I re-read Ridtahler's patent again and it definitely states that "resonance" was measured. The Google translation doesn't mention "impedance", but also doesn't specify how the resonance was measured, so I can't rule out an inference from an impedance peak.

After reading your post, I've also been pondering whether a box resonance could affect a measured electrical impedance in the driver (separately from the woofer resonance). So far I'm unable to mentally connect two such events, or isolate a cause other than the resonance itself.

I may take a while to post again because I'll be busy for the next few days packing and traveling to CarverFest (a two week hi-fi drunk-fest in the NC Mountains with a bunch of Carver gear owners). While I'm there I'll ponder some more and pick some brains and hope for enlightenment. Perhaps the Bobfather (Bob Carver) will weigh in (at the risk of further confusion on my part).

Charlie
The only scientific way to resolve this, is to test the hypothesis, and that means measurement. Otherwise it is just all hot air. The DATS units are not expensive and easy to use. So measurement of Fs of two drivers in and out of the enclosure is what is required. This is especially important these days, as people claim all sorts of untrue nonsense. At this time I am high skeptical that arrangement lowers Fs of the drivers. The rest of it I can understand. However benefits at those low frequencies of that polar response is mute due to frequencies rapidly becoming omnidirectional.
 
J

jazzman53

Audioholic Intern
Taking a short break from packing for my trip.

I continue to ponder the relationship between the woofer's measured impedance peak and it's resonance. Eminence states on their website that they determine the woofer's resonance by the impedance peak, and my understanding is that this is the industry standard method.
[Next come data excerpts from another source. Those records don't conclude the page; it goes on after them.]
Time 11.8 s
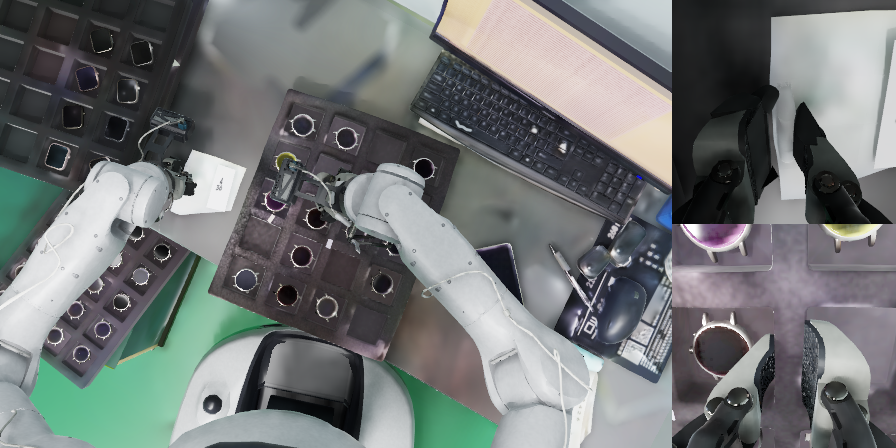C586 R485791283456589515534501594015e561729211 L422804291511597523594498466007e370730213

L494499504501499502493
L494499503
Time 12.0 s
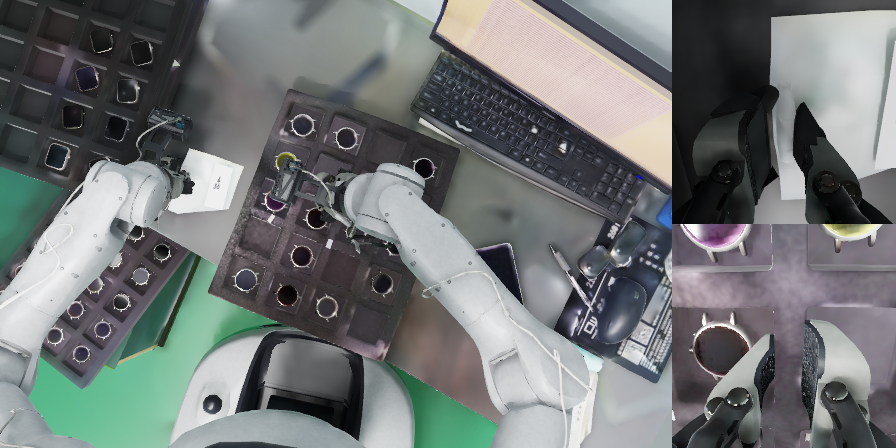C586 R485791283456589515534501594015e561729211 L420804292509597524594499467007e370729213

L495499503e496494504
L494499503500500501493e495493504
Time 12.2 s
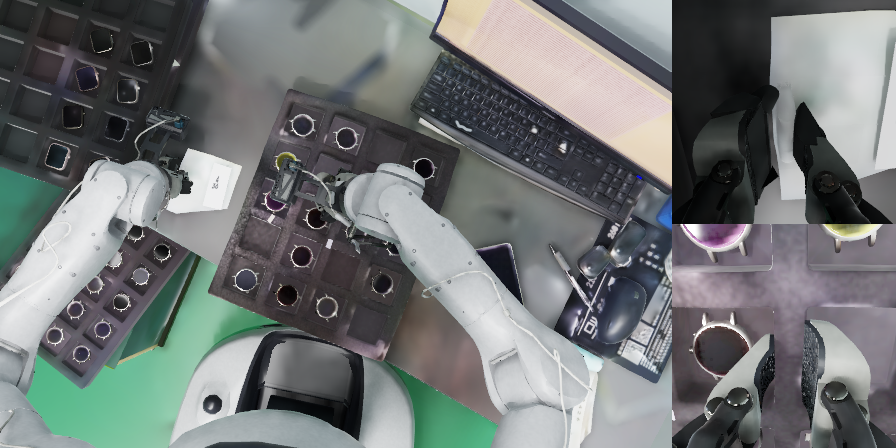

I'm thinking that the impedance would have to include the mechanical resistance of the air and suspension, and also the back EMF generated by the voice coil cutting thru the magnet's flux. The back EMF specifically would have to peak with the resonance peak, as both reflect the cone's motion.
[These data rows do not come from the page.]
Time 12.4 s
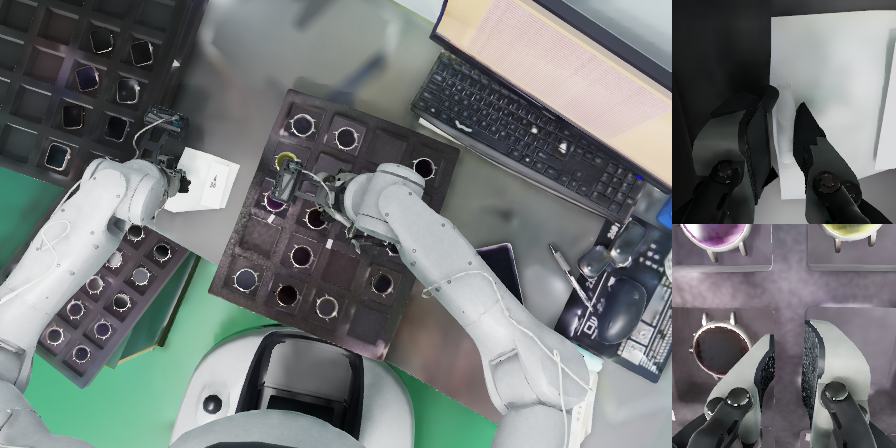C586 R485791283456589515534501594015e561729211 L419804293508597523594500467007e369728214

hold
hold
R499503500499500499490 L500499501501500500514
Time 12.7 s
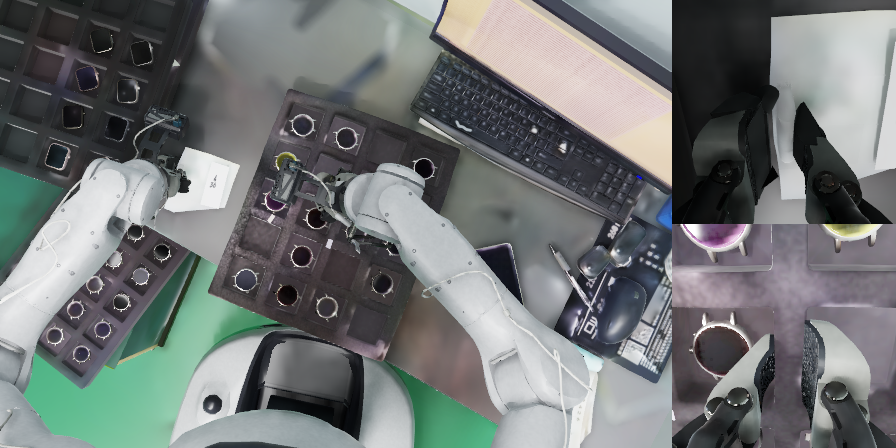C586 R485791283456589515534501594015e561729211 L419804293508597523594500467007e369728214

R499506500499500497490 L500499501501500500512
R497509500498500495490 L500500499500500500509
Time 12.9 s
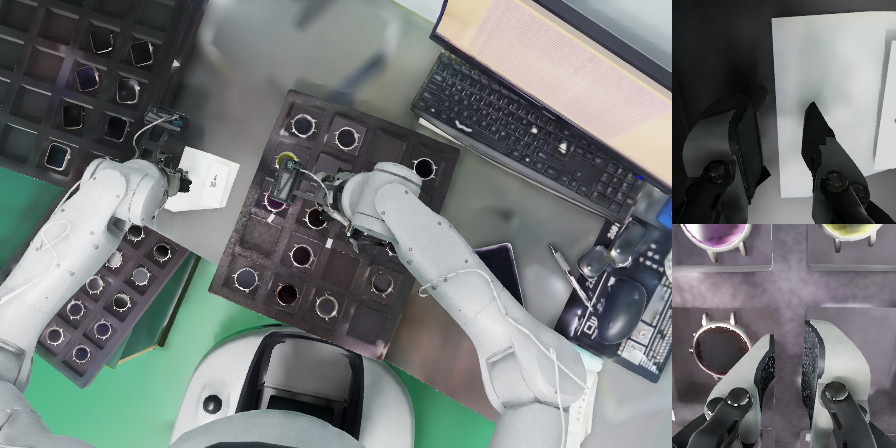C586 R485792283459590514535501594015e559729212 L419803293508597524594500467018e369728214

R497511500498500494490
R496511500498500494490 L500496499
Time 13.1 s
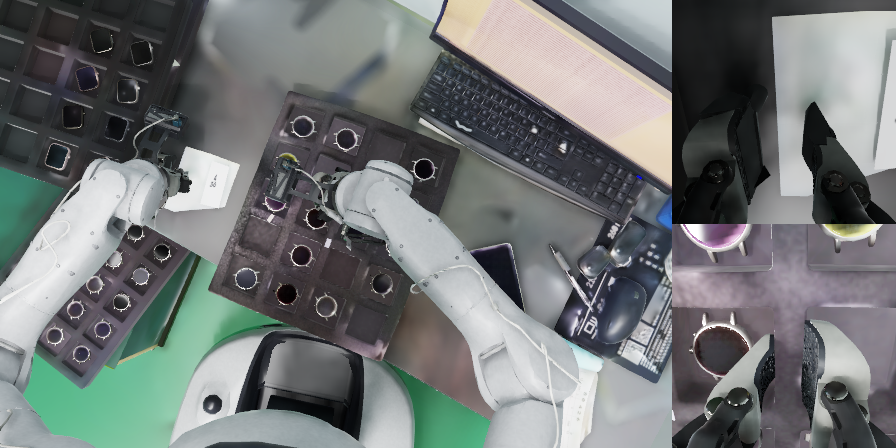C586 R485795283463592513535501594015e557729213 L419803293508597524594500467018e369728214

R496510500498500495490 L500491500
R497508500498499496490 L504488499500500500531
Absent convincing evidence to the contrary, the only thing that makes any sense to me at this point, is that the mechanical resistance and back EMF correlate to the resonance, and these are generating the impedance peak, so the resonance and impedance peaks must correlate exactly.
 
TLS Guy

TLS Guy

Seriously, I have no life.
Taking a short break from packing for my trip.
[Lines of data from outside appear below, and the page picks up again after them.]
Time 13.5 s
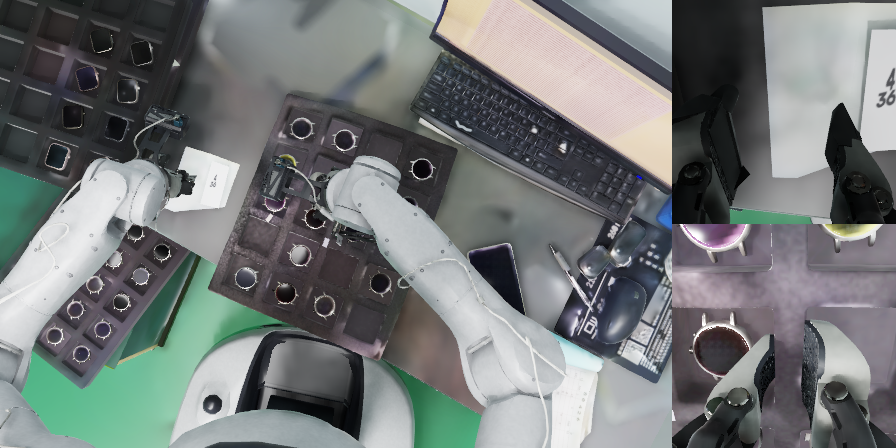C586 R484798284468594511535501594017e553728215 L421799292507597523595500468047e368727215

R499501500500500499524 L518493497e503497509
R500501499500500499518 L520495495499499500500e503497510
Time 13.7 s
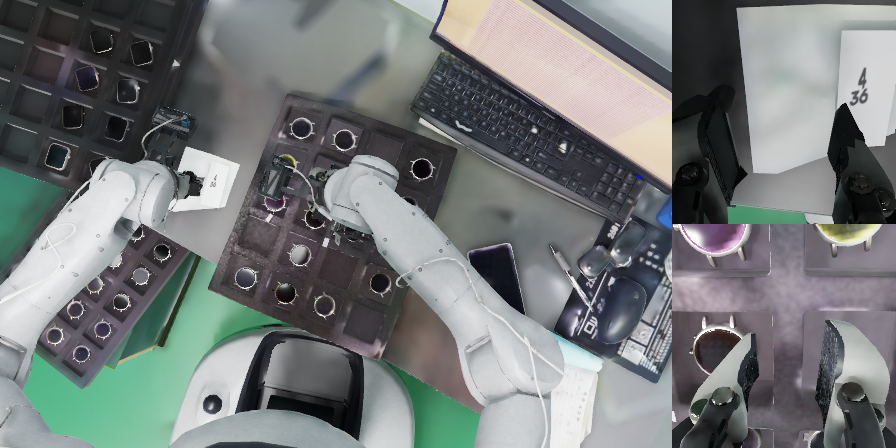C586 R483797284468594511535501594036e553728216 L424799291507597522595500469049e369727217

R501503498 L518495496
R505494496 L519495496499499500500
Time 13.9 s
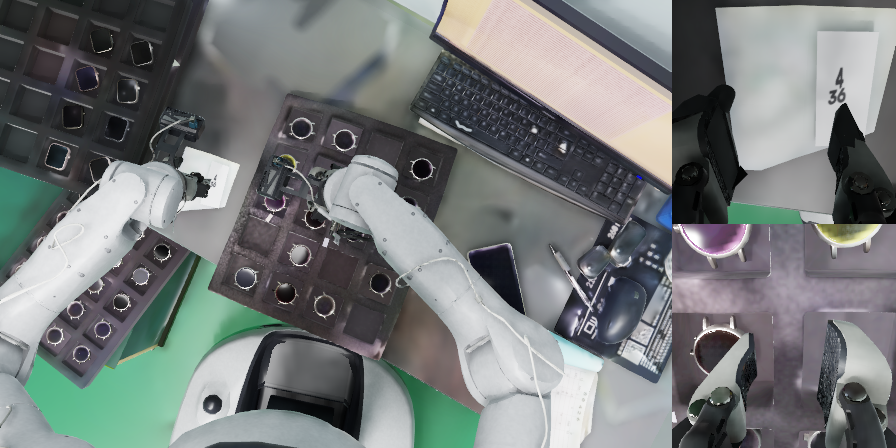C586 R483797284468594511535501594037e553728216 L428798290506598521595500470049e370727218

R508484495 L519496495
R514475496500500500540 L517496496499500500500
I continue to ponder the relationship between the woofer's measured impedance peak and it's resonance. Eminence states on their website that they determine the woofer's resonance by the impedance peak, and my understanding is that this is the industry standard method.

I'm thinking that the impedance would have to include the mechanical resistance of the air and suspension, and also the back EMF generated by the voice coil cutting thru the magnet's flux. The back EMF specifically would have to peak with the resonance peak, as both reflect the cone's motion.

Absent convincing evidence to the contrary, the only thing that makes any sense to me at this point, is that the mechanical resistance and back EMF correlate to the resonance, and these are generating the impedance peak, so the resonance and impedance peaks must correlate exactly.
With all those openings, I cant see that the loading is significantly different from free air. It seems to me that most likely the physics is open air rather than tuned. There is nothing about that design that would make it a tuned design. Adding drivers does not change the Fs ever. In fact in any tuned design the only T/S parameter that changes is VAS, and the driver power, and radiating area. They are both doubled obviously and resistance and inductance are halved assuming a parallel connection.
 
J

jazzman53

Audioholic Intern
It seems to me the predominant component of the impedance peak would be back EMF generated by movement of the voice coil. If that is so, it would be consistent with a resonance peak.

If the resonance did not generate the impedance peak, the we have to explain what did.